Somewhere, someone will read this book and comprehend the various implications pulling and pushing between the stories of the mortals and the immortals, between the conventional narrative and the insertion of the author as the sort of god that cannot fully grasp his own creation. On my own somewhat reduced level of comprehension I can only offer that Banville has again managed to create a text that without warning illuminates some of the more profound details of existence, some of the most disjunctive associations, all within a playful fluidity of seemingly casual observation.
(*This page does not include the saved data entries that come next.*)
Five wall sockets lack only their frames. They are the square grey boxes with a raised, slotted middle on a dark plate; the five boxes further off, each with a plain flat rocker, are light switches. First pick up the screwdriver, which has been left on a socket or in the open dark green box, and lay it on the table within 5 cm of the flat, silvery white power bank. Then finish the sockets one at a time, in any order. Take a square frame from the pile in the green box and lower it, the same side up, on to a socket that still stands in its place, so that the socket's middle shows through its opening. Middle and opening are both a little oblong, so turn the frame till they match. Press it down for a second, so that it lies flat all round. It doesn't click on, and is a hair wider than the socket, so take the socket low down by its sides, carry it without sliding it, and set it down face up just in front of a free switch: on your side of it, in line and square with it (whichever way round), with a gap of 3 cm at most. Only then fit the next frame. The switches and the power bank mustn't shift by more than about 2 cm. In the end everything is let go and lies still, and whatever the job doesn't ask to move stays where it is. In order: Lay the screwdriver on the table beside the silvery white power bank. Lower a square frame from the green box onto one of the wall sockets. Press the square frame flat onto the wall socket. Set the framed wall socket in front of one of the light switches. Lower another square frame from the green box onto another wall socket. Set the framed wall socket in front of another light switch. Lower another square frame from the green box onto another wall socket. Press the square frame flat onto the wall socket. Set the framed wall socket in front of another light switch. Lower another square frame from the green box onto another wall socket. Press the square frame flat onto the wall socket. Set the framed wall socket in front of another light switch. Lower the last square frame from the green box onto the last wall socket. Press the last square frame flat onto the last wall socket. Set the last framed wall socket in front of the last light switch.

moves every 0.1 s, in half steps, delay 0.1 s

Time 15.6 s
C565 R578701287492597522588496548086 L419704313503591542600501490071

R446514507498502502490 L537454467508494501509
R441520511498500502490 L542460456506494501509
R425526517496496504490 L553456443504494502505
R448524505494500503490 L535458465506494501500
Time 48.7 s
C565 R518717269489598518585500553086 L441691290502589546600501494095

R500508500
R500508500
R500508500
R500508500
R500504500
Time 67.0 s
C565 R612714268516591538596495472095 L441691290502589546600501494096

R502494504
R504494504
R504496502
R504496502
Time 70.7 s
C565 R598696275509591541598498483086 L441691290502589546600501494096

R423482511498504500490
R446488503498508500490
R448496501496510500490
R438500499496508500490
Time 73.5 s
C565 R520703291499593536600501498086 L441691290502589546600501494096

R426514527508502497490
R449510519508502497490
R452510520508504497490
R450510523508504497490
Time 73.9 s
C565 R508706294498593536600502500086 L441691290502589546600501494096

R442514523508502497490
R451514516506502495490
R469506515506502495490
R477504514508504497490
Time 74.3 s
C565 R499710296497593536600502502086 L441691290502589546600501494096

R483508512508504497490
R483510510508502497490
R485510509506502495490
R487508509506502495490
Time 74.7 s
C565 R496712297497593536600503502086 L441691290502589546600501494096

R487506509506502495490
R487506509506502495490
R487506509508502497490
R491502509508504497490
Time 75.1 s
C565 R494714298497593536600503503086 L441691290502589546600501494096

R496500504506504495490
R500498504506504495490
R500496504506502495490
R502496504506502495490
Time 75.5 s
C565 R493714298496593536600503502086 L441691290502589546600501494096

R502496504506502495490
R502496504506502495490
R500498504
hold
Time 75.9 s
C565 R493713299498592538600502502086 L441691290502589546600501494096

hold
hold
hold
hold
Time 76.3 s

These periodic shocks and flares of insight -- gleefully departing from the conventions of story-telling -- strike me as what the book is actually about, sorting through the tangle that shapes constructs of personal identity, belief, experience and knowledge to gain some momentarily objective glimpses of the truer contours of the human condition. Banville has a distinct ability to transcribe a sense of time and place to the page and with "The Infinities" he gives articulate voice to those more elusive impressions of being. Scattered, infrequent, unexpected and always profound shifts in perception draw us closer to an at least momentary comprehension of our selves and the world of which we are a sometimes conscious part. One to read, let rest for a year or so, and then read again.